This is the Personal Data Act (Articles 10 and 24) of the Global Forest Information Service
(GFIS) Information Provider Partners Register and the EU General the Register and Privacy
Statement in accordance with the Data Protection Regulation (GDPR). Created on 13.09.2018.
Last change 14.09.2018.
GFIS Coordination Unit
International Union of Forest Research Organizations
A-1030 Vienna, Austria
Tel.: +43-1-877 01 51-0
Eero Mikkola, GFIS Coordinator, email@example.com, +358 50 3912140
Global Forest Information Service (GFIS), www.gfis.net
The legal basis for the processing of personal data is the EU's general data protection regulation the legitimate interest of the controller (customer relationship). The purpose of processing personal data is to provide the service to promote the information of the partner organization. Information is not used for automated decision making or profiling.
The information to be stored in the register is: person's name, company /organization, contact information (phone number and e-mail address) and web site addresses. The information will be retained as long as the information provision to the GFIS gateway is valid. Unnecessary data will be deleted every five years.
The information stored in the register is obtained from the customer, among others. posted on www-forms messages, email, telephone, social media services, contracts, customer meetings and other situations in which the customer disclose their information.

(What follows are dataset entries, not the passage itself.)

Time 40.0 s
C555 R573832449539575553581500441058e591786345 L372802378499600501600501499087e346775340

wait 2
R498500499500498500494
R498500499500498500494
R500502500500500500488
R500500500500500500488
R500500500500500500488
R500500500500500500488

Information will not be disclosed to other parties on a regular basis.
Careful handling and handling of the information systems is required when processing the registry the data is properly protected. When register information is stored on Internet servers, they are stored the physical and digital security of the hardware is properly handled. The controller shall ensure that the stored data, server access rights, and other information that is critical to the security of personal data is treated confidentially and only by the employees whose work they belong to.

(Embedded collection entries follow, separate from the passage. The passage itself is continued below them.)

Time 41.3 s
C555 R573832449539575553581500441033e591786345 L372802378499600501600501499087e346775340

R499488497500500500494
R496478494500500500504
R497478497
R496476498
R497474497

A person in the register has the right to request the removal of personal data relating to him ("right to be forgotten"). Also, there are other EU-registered persons registered rights under the Data Protection Regulation such as limiting the processing of personal data in certain situations. Requests should be sent in writing to the registrar. The registrar can as appropriate, request the applicant to prove his / her identity. The controller is responsible within the time limit set by the EU Data Protection Regulation (as a rule, the month within).